Perhaps! I’m curious which of them catch your eye for further reading and why. I’ve got a lot on my reading list, but I’d be down to hop on a call and read some of these in sync with someone.
I found this one particularly relevant:
https://arxiv.org/abs/2010.00581 - “Emergent Social Learning via Multi-agent Reinforcement Learning”
It provides a solution to the problem of how an RL agent can learn to imitate the behavior of other agents.
It doesn’t help with alignment though; is more on the capabilities side.

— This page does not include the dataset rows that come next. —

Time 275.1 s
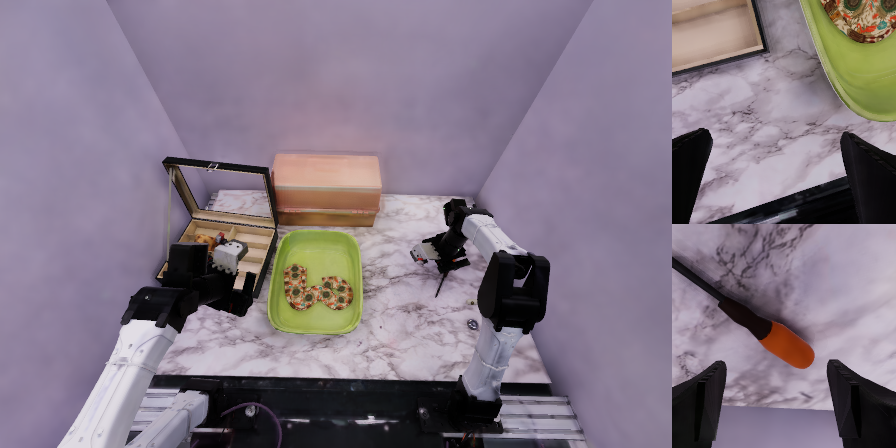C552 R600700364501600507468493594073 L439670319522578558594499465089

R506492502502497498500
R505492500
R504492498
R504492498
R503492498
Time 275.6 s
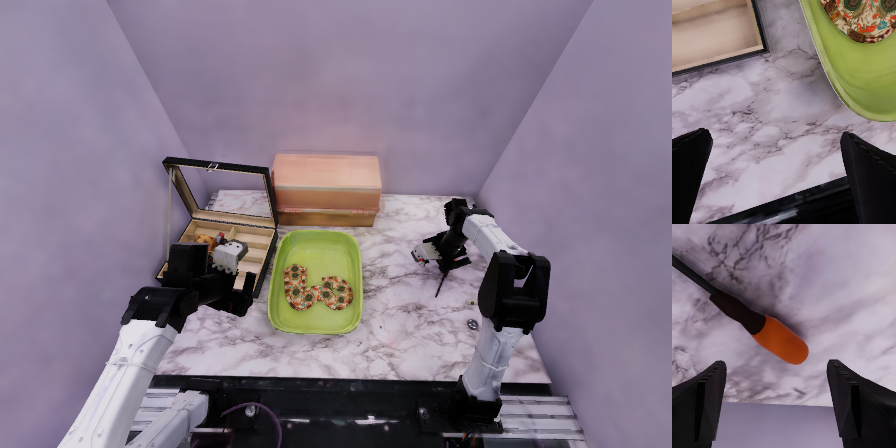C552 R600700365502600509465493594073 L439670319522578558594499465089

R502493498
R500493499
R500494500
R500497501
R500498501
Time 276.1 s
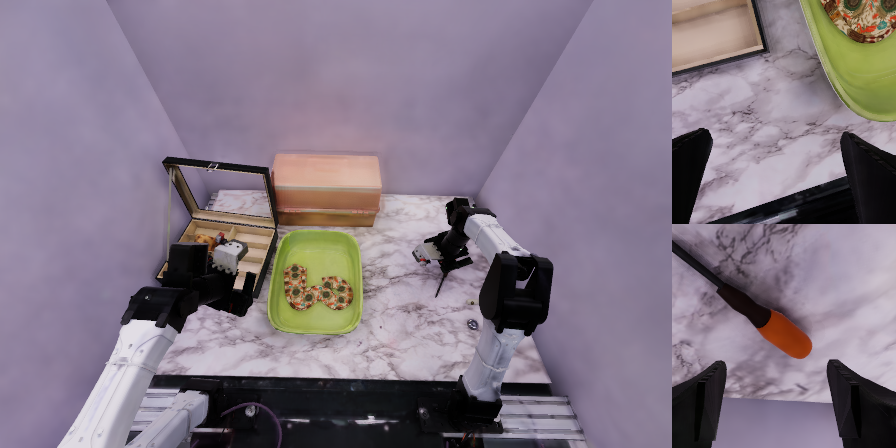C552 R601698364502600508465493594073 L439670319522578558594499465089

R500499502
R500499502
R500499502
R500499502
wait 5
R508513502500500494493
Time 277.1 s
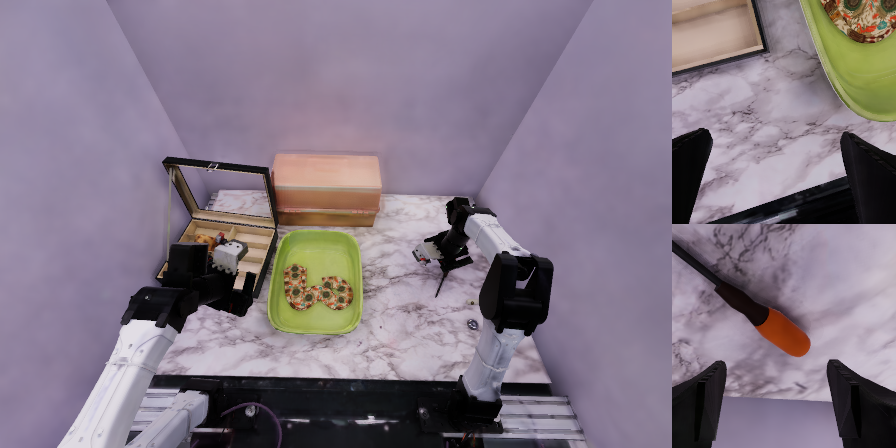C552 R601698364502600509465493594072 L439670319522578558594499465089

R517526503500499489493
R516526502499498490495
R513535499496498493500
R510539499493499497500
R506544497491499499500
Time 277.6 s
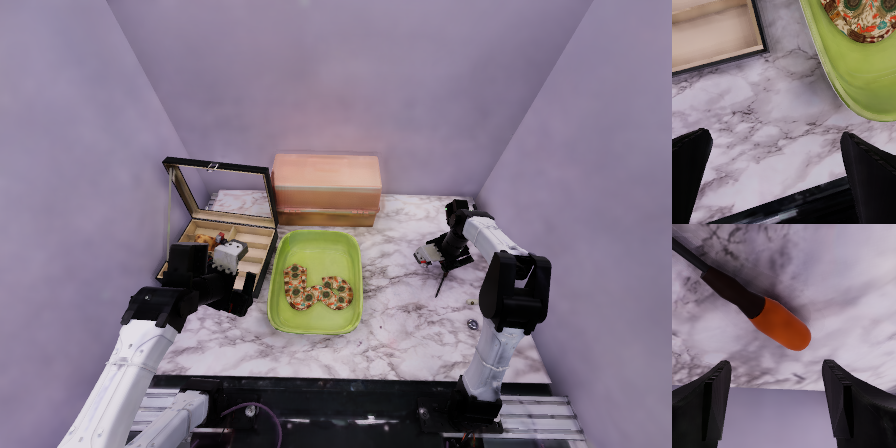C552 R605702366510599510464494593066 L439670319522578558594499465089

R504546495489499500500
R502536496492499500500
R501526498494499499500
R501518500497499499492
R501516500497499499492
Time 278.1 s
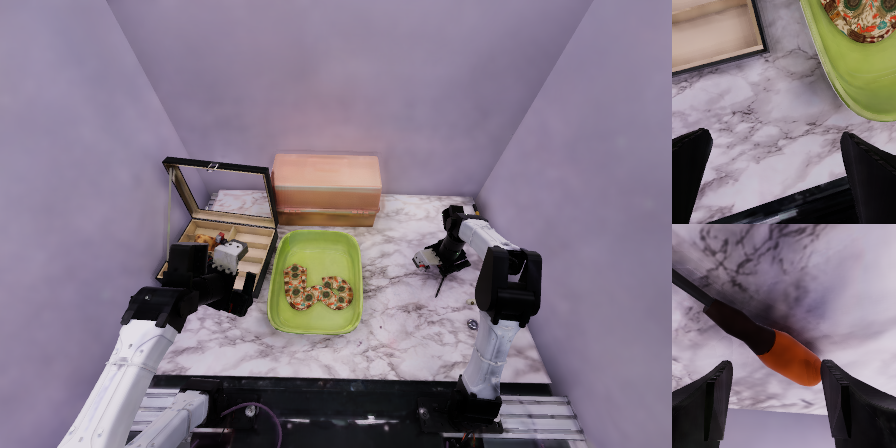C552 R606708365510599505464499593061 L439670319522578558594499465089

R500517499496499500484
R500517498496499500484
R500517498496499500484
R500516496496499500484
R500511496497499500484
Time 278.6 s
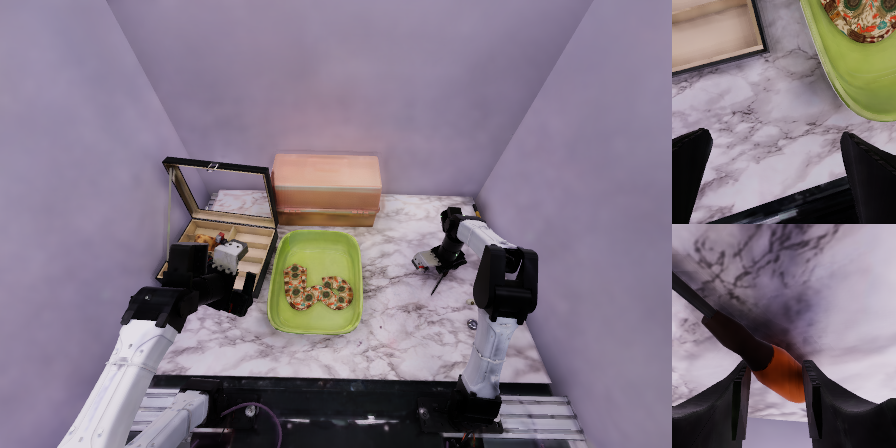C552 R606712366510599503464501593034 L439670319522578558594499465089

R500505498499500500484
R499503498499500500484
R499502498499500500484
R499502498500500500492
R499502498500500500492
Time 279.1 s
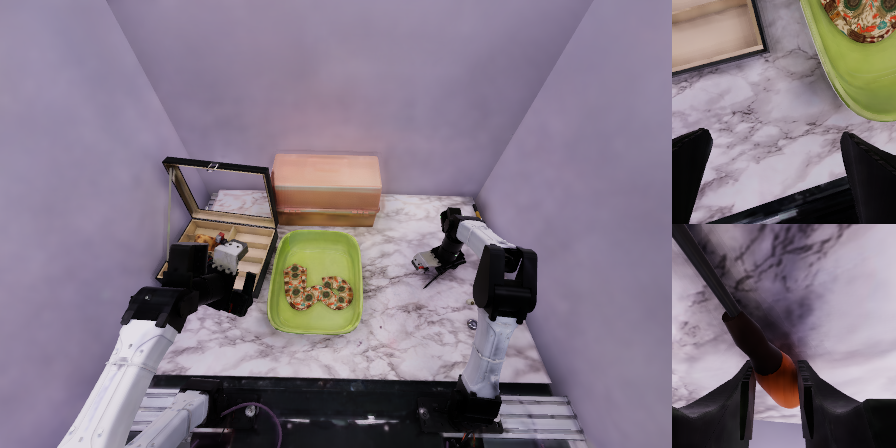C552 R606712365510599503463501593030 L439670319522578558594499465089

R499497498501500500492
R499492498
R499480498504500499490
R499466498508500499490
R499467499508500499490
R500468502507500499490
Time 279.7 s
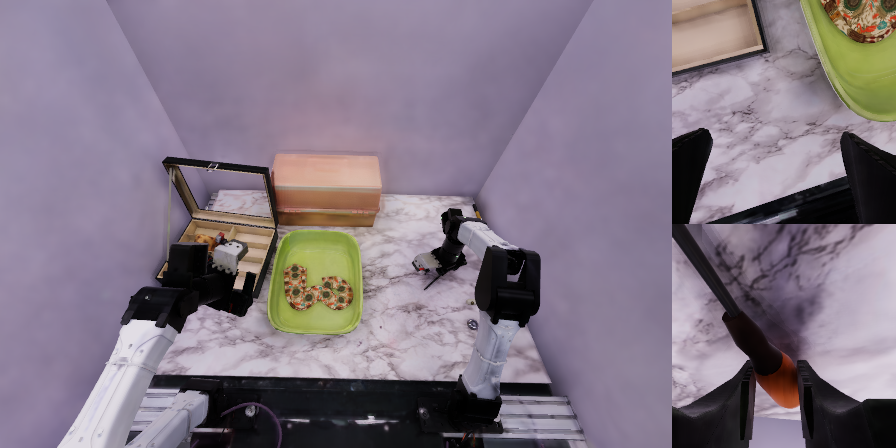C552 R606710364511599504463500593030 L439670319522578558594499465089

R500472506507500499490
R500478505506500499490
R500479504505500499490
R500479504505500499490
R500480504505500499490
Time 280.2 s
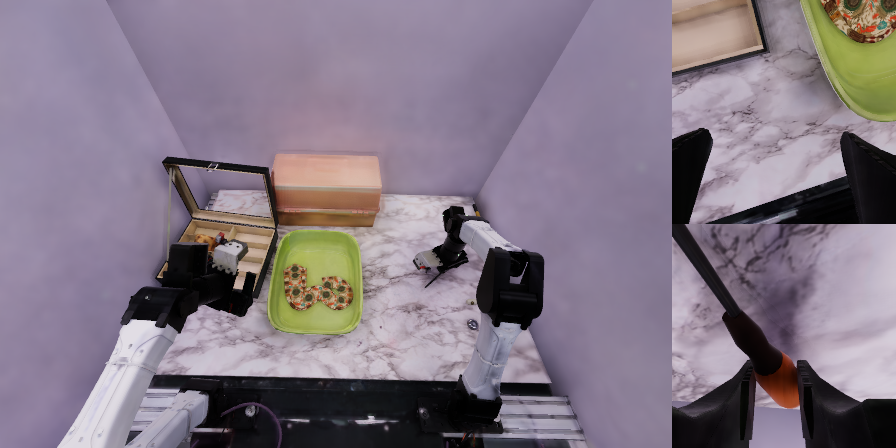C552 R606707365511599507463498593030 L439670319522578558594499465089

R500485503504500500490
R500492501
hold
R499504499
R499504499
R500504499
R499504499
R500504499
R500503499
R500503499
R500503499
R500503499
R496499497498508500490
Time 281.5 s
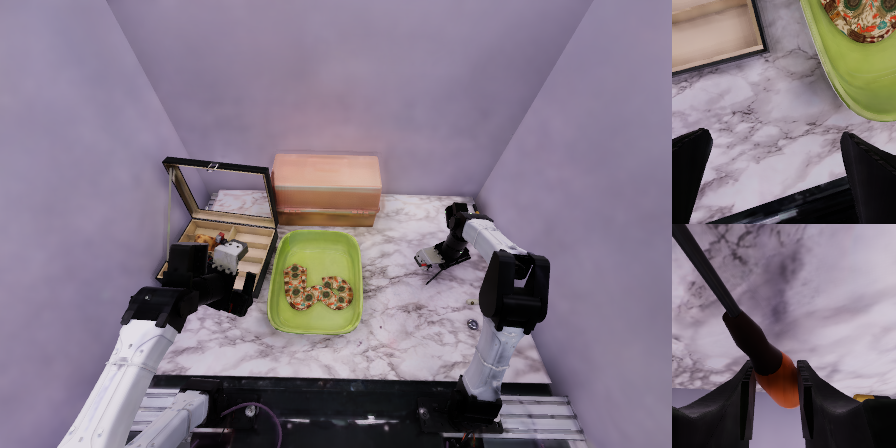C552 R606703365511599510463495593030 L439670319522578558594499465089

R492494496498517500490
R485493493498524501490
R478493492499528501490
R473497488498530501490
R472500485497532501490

None of these papers seem to address the question of how the agent is intrinsically motivated to learn external objectives. Either there is a human in the loop, the agent learns from humans (which improves its capability but not its alignment), or RL is applied on top. I’m in favor of keeping the human in the loop but it doesn’t scale. RL on LLMs is bound to fail, i.e., being gamed, if it the symbols aren’t grounded in something real.
I’m looking for something that explains how the presence of other agents in the environment of an agent together with reward/feedback grounded in the environment as in [Intro to brain-like-AGI safety] 6. Big picture of motivation, decision-making, and RL leads to aligned behaviors.